To further analyze the relationship between the TssZR5A/R9A/HinK complex and PqsR in regulating the expression of HSI-I, we examined the HA-tagged TssB1 expression by overexpressing PqsR in tssZR5A/R9AΔpqsR and ΔhinKΔpqsR mutants. The same strains harboring an empty pUCP18 vector were used as negative controls. We observed that PqsR-overexpression resulted in a significantly decreased TssB1 expression in tssZR5A/R9A mutation and hinK deletion strains. This indicates that the regulation of HSI-I by TssZR5A/R9A and HinK is dependent on the expression level of pqsR in cells (Fig. 6E). In totality, our work established a connection between TssZ, HinK, and PqsR in the HSI-I regulatory pathway.
Discussion
P. aeruginosa, an opportunistic pathogen frequently associated with nosocomial infections, is able to adapt to and survive a variety of conditions. C-di-GMP has emerged as a vital second messenger that plays a pivotal role in enabling P. aeruginosa’s response to environmental stimuli. C-di-GMP translates environmental cues into cellular responses such as bacterial motility, cell cycle transition, and virulence expression (49). This molecule also facilitates the transition from the planktonic state to the biofilm state, enabling adaptation to hostile environments (50). Various receptors such as PilZ domain proteins, GGDEF domain proteins, and EAL domain proteins that mediate the regulatory functions of c-di-GMP have been characterized (51). Among these, PilZ domain proteins are the most prevalent c-di-GMP receptors (25) and previous studies have identified key RxxxR and [D/N]xSxxG motifs that are necessary for binding c-di-GMP in the canonical PilZ domain (52, 53).

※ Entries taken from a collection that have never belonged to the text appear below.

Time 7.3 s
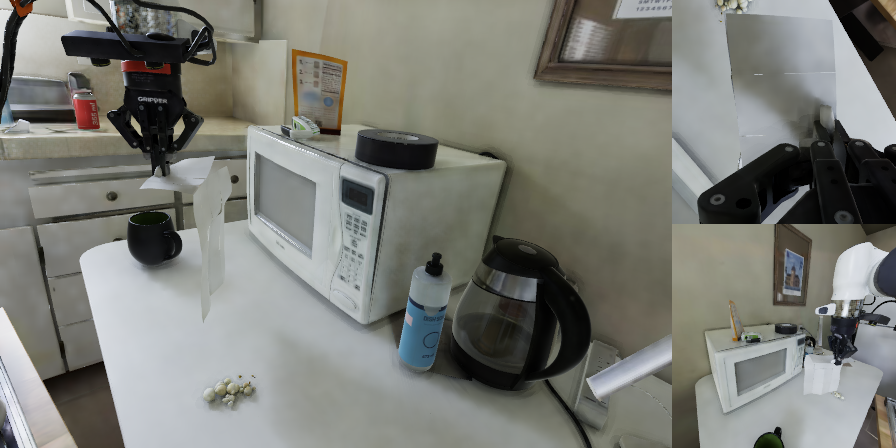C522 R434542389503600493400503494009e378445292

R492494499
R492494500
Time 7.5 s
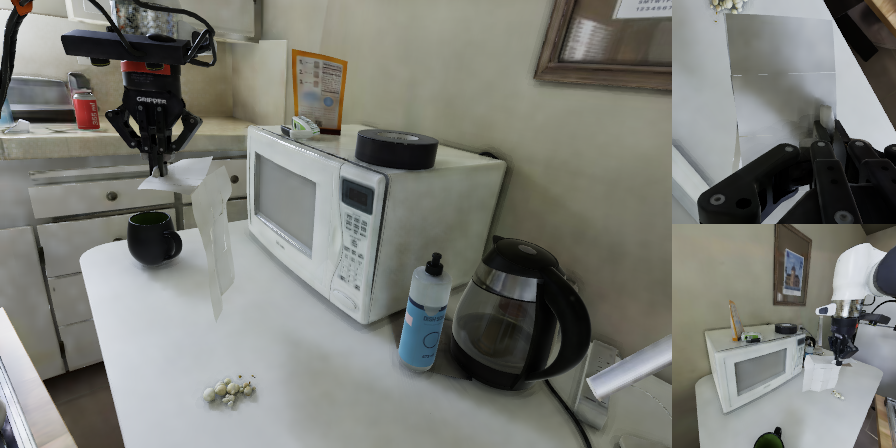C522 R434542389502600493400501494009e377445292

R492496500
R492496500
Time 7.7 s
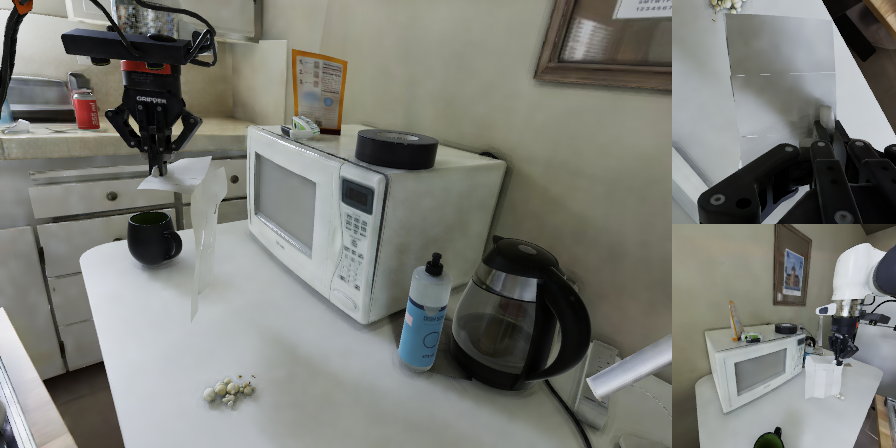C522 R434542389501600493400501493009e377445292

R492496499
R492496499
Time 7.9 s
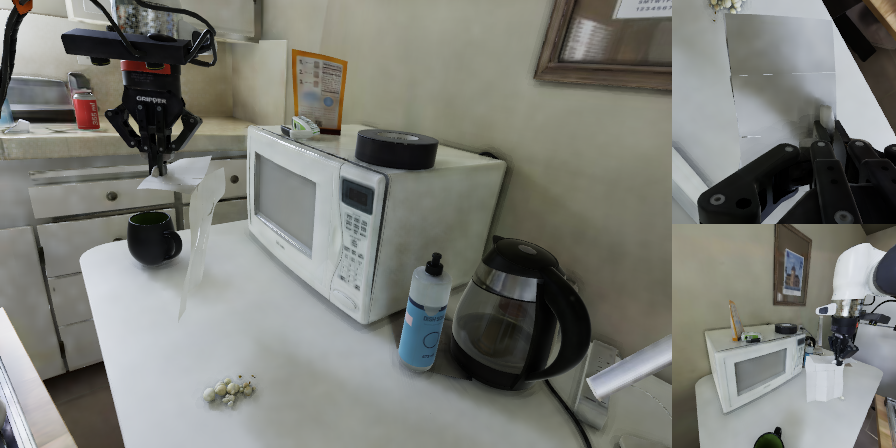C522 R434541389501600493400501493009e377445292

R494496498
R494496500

This study focuses on the single-domain PilZ protein, TssZ, which was previously confirmed as a c-di-GMP receptor (36, 38). Many single-domain PilZ proteins bind to a partner protein to perform its biological functions. For example, the single-domain PilZ protein HapZ works with the histidine kinase SagS to regulate two-component signaling in P. aeruginosa (34). MapZ, also a single-domain PilZ protein, directly interacts with a chemotaxis methyltransferase to regulate flagellar motor switching in P. aeruginosa (35). Hence, we reasoned that TssZ, being a single domain PilZ protein, likely adopts a similar mode of signaling. Using yeast two-hybrid screening, we identified HinK, a member of the LTTR family, as a binding partner of TssZ. Surprisingly, this interaction proved to be independent of c-di-GMP as both TssZ and its c-di-GMP-binding deficient mutant, TssZR5A/R9A, interacted directly with HinK in subsequent experiments.
By manipulating intracellular c-di-GMP level through the overexpression of PDEs (decrease c-di-GMP) or DGCs (increase c-di-GMP) in P. aeruginosa (22), we sought to uncover more insights into the interaction between TssZ and HinK. When in a reduced c-di-GMP cellular background, we found that the TssZ-HinK interaction was enhanced and the addition of exogenous c-di-GMP significantly inhibits this interaction. However, increased cellular c-di-GMP had no impact on this interaction. We believe this phenomenon is due to the saturation of TssZ with c-di-GMP under normal physiological conditions, owing to its high affinity for the molecule. Our findings demonstrate that, unlike the established paradigm where c-di-GMP enhances the interaction of PilZ domain adaptors and their protein partners (34, 35), the interaction between TssZ and HinK is attenuated by c-di-GMP.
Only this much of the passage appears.